I also did not realize it is… primarily developed by a single person? The author. Incredible:
https://github.com/stalwartlabs/stalwart/graphs/contributors
Also, after code the CalDAV ↔ JSCalendar part, using only IANA time zones instead of scattered ones in CalDAV components makes things much simpler.
1. curl this shell script
2. Run it as root.
Anytime you see that, you can assume the software wants to take over the whole box and isn't likely to make any attempt to play nicely with other services/software/users already running on the same host.
To their credit, they do have a docker image (https://stalw.art/docs/install/platform/docker).
That said, I'd give this another shot. What I discovered is that Stalwart is incredibly flexible and designed to be used in any configuration you want, and the documentation and examples are incredible, compared to most other projects. BTW, there is no webmail yet, but you are right that there is the admin that is served over HTTP/S, as well as MTA_STS, JMAP. The default listeners get you started and it's kind of out-of-the-scope of Stalwart in terms how you want your server to interact with those listeners.

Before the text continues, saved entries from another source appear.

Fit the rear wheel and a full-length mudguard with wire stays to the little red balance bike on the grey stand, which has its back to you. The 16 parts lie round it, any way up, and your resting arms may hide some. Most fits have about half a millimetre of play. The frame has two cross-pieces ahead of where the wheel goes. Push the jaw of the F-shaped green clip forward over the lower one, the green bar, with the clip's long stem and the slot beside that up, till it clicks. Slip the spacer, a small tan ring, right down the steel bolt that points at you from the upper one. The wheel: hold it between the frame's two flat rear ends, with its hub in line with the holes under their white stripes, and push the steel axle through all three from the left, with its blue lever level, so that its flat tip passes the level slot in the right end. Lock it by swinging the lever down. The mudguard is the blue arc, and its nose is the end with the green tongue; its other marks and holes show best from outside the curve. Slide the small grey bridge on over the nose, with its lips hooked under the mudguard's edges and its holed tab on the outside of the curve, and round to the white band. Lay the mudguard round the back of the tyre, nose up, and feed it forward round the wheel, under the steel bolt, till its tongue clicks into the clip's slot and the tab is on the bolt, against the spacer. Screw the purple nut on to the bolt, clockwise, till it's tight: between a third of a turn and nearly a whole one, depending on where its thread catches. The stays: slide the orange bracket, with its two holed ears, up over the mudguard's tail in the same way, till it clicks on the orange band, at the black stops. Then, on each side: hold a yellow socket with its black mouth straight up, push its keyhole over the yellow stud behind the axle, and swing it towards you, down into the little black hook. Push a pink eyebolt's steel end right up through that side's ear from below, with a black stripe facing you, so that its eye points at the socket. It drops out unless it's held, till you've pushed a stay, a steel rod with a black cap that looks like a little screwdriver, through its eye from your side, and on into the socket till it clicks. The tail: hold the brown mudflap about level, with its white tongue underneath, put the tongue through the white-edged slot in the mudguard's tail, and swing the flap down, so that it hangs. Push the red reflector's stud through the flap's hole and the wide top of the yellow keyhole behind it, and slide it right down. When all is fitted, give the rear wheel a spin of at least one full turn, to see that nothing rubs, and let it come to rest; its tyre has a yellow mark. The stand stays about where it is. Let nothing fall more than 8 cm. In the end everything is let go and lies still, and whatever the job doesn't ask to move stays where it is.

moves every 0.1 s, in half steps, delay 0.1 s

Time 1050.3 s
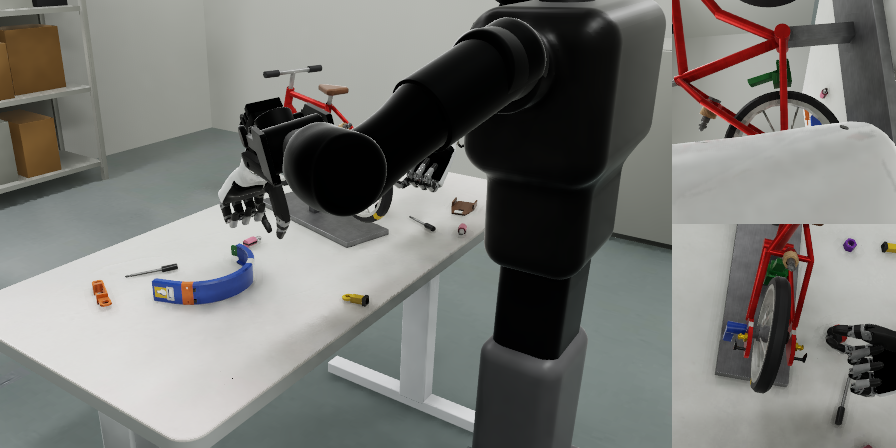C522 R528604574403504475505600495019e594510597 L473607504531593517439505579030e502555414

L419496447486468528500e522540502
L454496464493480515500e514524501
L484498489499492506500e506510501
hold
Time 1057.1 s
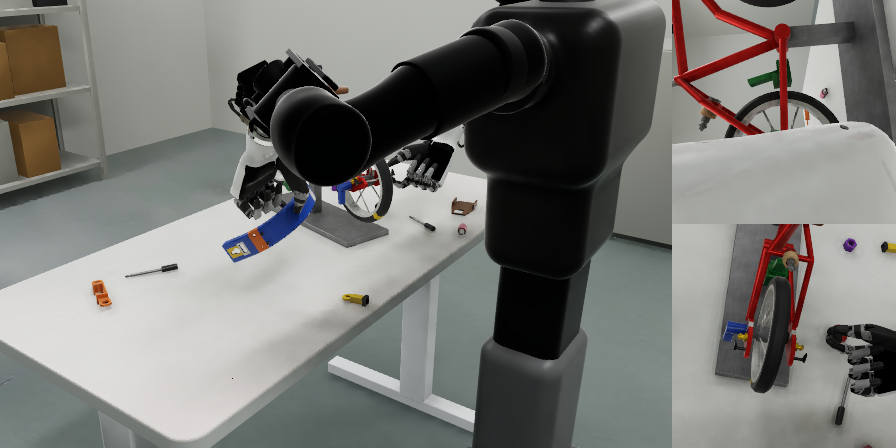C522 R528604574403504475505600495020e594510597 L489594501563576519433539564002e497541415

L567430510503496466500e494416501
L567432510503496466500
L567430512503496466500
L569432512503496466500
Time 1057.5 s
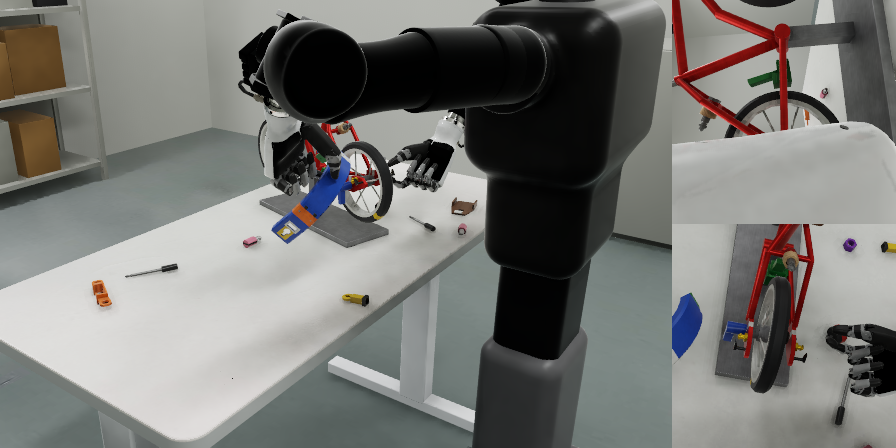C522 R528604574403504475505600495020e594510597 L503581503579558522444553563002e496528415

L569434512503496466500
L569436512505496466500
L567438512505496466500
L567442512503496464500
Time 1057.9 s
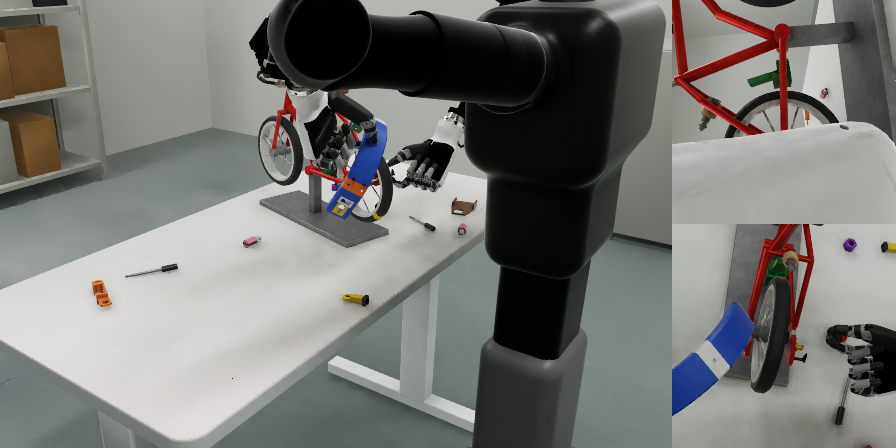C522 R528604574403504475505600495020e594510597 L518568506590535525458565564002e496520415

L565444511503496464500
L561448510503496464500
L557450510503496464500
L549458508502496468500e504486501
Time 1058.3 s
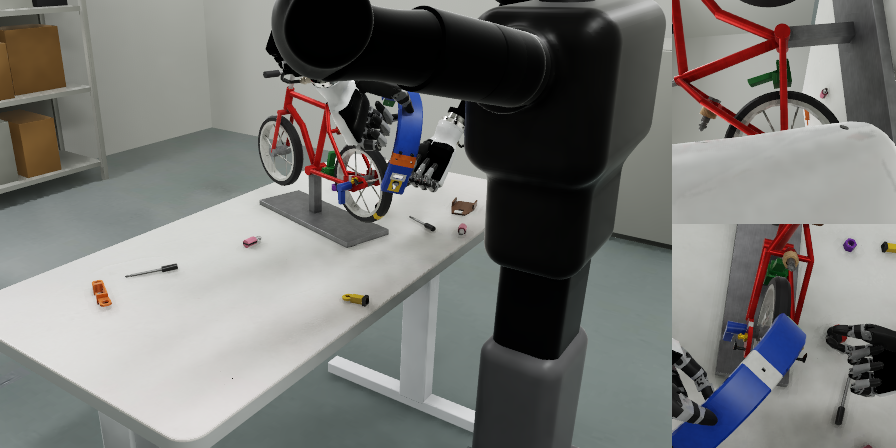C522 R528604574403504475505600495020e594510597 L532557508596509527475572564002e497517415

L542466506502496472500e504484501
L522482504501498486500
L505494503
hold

But whether you containerize it or setup a reverse proxy, the documentation has a lot of examples, including how to pick up the certificates, if not managed by Stalwart itself.
I landed on a Caddy for HTTPS and haproxy for proxy protocol on just JMAP, and the remaining TCP services directly binded to the host for the main mail services.
Traefik is another example that I had initially prepped and got working that also handled TCP connections with proxy protocol where needed. The Stalwart documentation was very helpful with that.
In short, I was impressed with how easy it was to integrate Stalwart into whatever setup I wanted, and how open the developer is to different setups. For instance, mox (while awesome in its own right) considers containerized setups to be not-recommended, and generally expects it to live on its own server. Stalwart is flexible, but the side effect is that it is overwhelming at first... but becomes quite elegant once you get the hang of it.
For instance, you can simply point something like mailadmin.domain.com to Stalwart on port 8080 and it'll just work. In this case, whatever your mail server's host name (i.e. mail.domain.com or whatever) wouldn't really matter.
But then your reverse proxy can handle the other endpoints like /dav/, /.well-known/ on a different subdomain. And mta_sts.domain.com directly handling /.well-known/mta-sts.txt for instance.
For my stack, outside of Caddy's https handling, I kept things simple and exposed 25, 465, 587, 993, and 4190 (smtp, smtps, imaps, and ManageSieve) TCP services binded directly to the host.
Using Caddy's certificates is also documented at the end here: https://stalw.art/docs/server/reverse-proxy/caddy
But it leaves it to you to map things. For instance, if both Caddy and Stalwart are containerized, it's easy to get mixed up on where the bind-mounted or named volumes (depending on how you set it up) will end up placing them. But it does work... just so flexible that it's out-of-scope for Stalwart to document everything.
pluto_modadic•3mo ago
jasonriddle•3mo ago
doublerabbit•3mo ago
https://stalw.art/compare/
antx•3mo ago
> Stalwart Enterprise leverages AI technology to provide unparalleled email security and management. With AI-powered features, Stalwart Enterprise excels in accurately classifying spam, detecting sophisticated phishing attempts, and blocking various types of network attacks. This intelligent approach ensures that your email environment remains secure and reliable. Stalwart Enterprise comes equipped with a pre-trained large language model (LLM), offering robust out-of-the-box protection. Additionally, it supports integration with leading AI providers such as OpenAI, Anthropic, and other cutting-edge platforms, allowing you to enhance and customize your security measures. By utilizing AI, Stalwart Enterprise delivers a smarter, more efficient email solution that proactively safeguards your communications and data.